De Magistris affonda ancora contro il Quirinale: «Quei tre magistrati sono entrati in una stanza buia del potere, hanno cominciato ad accendere qualche lampadina. Ma chi doveva aiutarli, intendo chi doveva dire “ti do una mano, perché sono delle istituzioni”, ha invece staccato l’interruttore ». Altra ovazione. Durissimo attacco anche quello di Sonia Alfano, eurodeputata Idv: «Mi auguro che presto sarà eletto un Capo dello Stato degno di questo nome».
É in questo solco che vive, per ora, il Movimento. La lista Arancione che debutterà alle politiche è già in fase avanzata, daranno un sostegno anche Paolo Ferrero, Oliviero Diliberto e i Verdi di Angelo Bonelli, rinunciando ai simboli; incerto il sostegno dell’Idv, Antonio Di Pietro non vorrebbe rinunciare al proprio marchio. Obiettivo obbligato: 4 per cento, visto che — anche se de Magistris non si pronuncia a riguardo — appare improbabile la possibilità di entrare in coalizione con il centrosinistra, specie dopo i nuovi strali lanciati verso il Quirinale.

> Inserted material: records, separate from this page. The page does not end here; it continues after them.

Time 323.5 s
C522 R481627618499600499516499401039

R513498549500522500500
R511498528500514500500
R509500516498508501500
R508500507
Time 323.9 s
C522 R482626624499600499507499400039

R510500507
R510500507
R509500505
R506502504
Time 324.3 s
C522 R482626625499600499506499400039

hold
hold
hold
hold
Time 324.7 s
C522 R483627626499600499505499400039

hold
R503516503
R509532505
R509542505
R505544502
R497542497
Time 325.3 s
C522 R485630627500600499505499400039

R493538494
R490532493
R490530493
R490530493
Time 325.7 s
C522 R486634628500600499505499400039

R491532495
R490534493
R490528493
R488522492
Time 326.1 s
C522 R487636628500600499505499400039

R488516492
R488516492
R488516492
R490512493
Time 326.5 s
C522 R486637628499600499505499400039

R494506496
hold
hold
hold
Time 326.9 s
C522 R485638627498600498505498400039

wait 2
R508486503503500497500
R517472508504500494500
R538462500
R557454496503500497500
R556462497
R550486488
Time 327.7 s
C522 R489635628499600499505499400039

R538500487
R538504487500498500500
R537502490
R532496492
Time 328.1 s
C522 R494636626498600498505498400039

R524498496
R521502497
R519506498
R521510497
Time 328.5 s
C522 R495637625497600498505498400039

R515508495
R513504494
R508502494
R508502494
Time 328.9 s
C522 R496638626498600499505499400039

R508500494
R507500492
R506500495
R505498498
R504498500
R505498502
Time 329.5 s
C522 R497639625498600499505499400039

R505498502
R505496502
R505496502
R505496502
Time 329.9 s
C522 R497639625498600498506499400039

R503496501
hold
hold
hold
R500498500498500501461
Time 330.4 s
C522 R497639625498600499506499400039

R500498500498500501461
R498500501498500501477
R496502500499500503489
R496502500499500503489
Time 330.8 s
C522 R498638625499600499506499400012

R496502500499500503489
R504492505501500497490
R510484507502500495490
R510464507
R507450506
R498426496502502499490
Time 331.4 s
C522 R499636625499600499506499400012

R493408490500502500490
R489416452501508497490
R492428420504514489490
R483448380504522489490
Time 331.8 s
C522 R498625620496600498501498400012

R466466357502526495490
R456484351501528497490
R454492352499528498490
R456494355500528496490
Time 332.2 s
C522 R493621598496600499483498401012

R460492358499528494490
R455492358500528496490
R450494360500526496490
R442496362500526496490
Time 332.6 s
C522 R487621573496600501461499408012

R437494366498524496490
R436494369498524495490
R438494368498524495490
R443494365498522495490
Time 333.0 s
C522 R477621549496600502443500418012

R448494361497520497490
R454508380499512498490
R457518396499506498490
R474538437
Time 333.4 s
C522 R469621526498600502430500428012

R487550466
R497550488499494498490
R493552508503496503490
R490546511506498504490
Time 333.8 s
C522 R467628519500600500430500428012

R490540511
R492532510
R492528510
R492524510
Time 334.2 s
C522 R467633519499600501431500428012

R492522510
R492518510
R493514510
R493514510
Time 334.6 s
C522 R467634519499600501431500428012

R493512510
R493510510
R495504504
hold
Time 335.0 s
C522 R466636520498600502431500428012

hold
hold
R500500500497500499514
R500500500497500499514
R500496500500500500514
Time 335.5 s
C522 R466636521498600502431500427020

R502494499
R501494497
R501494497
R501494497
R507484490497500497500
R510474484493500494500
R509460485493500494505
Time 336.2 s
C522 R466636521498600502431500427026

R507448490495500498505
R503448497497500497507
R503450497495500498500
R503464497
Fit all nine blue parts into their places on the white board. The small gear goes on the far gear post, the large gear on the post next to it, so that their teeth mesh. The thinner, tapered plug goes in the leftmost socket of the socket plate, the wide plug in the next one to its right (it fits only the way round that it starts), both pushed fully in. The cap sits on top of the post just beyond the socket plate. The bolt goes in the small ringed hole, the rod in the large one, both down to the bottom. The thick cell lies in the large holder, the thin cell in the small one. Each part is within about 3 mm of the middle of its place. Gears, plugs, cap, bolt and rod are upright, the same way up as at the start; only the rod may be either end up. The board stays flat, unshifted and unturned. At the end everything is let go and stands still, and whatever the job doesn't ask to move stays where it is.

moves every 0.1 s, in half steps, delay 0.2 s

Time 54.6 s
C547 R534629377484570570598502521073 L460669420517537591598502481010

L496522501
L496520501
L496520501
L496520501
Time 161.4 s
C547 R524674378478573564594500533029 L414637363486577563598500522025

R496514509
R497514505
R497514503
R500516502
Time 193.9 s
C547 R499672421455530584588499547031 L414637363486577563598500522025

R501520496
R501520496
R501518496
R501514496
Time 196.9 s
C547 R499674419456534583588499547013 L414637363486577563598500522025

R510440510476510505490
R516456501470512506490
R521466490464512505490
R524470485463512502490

Intanto Ingroia sembra giocare al “sì” o “no” su questa discesa in campo. Anche ieri, prima accende l’Eliseo con un’eloquente promessa: «Serve una scossa. Dobbiamo liberare il paese dalle mafie, dalla corruzione e dalla menzogna che ancora lo strangolano. Facciamo la nostra rivoluzione civile: e dico la “nostra” perché, siatene certi, io sarò della partita ». Boato di approvazione, lunghi applausi. Poi, un attimo dopo, corregge: «Io ci sarò, dall’Italia o dal Guatemala… vedremo». Molti “oh” in platea, tra tolleranza e delusione. E subito de Magistris con teatrale nonchalance: «Vediamo di farlo tornare dal Guatemala… ». Il sindaco di Napoli — che ribadisce di voler restare «ad amministrare la città che amo ancora per altri tre anni e mezzo» — parte dalla propria esperienza. «Vedete che forse neanche io credevo di vincere, a Napoli. E sapete qual è stato il nostro punto forte? Non apparentarci con nessuno, stare fuori dai partiti. Ecco, abbiamo scoperto che mentre lo pensavamo, questo Movimento libero, lo stavamo già creando. E ora dobbiamo dargli gambe, dobbiamo farlo camminare. Perché i sogni si avverano anche: e il nostro sogno è di andare a Montecitorio, aprire le finestre e fare uscire il puzzo del compromesso».